To be brutally honest, Sharon is actually raped by George Burgess, the father of one of her friends, who takes advantage of a drunk girl too pissed to make an informed decision about whether or not she consents to the act of union.

But the movie is billed as a charming comedy, possibly the funniest film of the year, so I guess it’d be too ‘woke’ to go on about the act of violence that brings the baby, the little ‘snapper,’ into being…

The film follows Sharon as she first tells her shocked parents about her news, then her best friends, the ‘girls,’ with whom she has every intention of continuing to party, right up until her body tells her it’s time to stop. She’ll keep on working at the supermarket too, until it all gets too much.

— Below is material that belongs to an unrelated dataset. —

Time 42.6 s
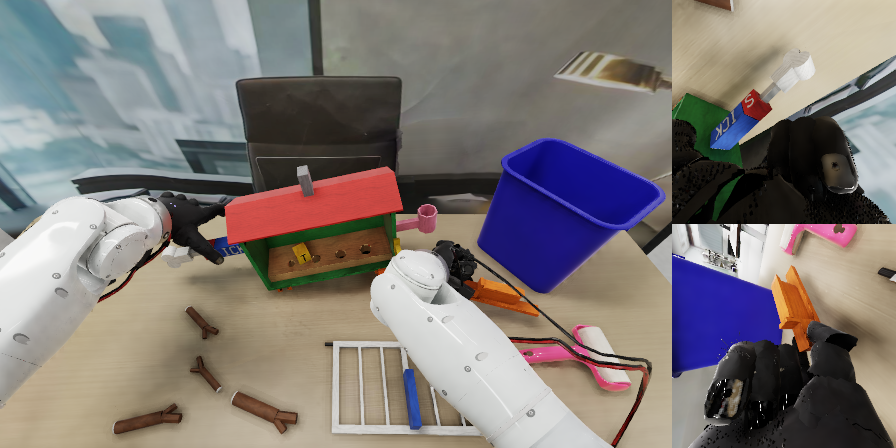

Her dad Dessie, hilariously played by Colm Meaney, sounds off a bit at first, but then he gets used to the idea of a new baby in the family, though he’s not happy that Sharon, out of shame and embarrassment, is refusing to disclose the identity of the father.

His pals, including a very young Brendan THE GUARD Gleason and also Stuart Dunne who goes on to play notorious gangster Billy Meehan in Irish soap opera FAIR CITY, give him an awful ribbing about it, but Dessie will fight anyone who calls his eldest daughter a slut, so don’t you even think about it, right…?

‘What will the neighbours think?’ That’s a question that Sharon’s mum throws out there. It’s a question that would have troubled the minds of every Irish parent with a daughter pregnant out of wedlock back then, and it’s such a tremendous relief when Colm Meaney bursts out with, ‘Fuck the neighbours!’ As reassuring and refreshing as that is, though, it’s Sharon who has to bear the brunt of their hurtful gossiping and cruel stone-throwing.

‘Sharon Curley’s pregnant, didja hear…?’

‘She had that coming, the slut…!’

‘Who’s she having it for…?’

‘I’d like to see her fit into those jeans now…!’

Just wait till George Burgess’s daughter Yvonne, one of Sharon’s inner circle, gets wind of who’s supposed to have knocked up her best mate. Will the skin and hair fly? What do you think…?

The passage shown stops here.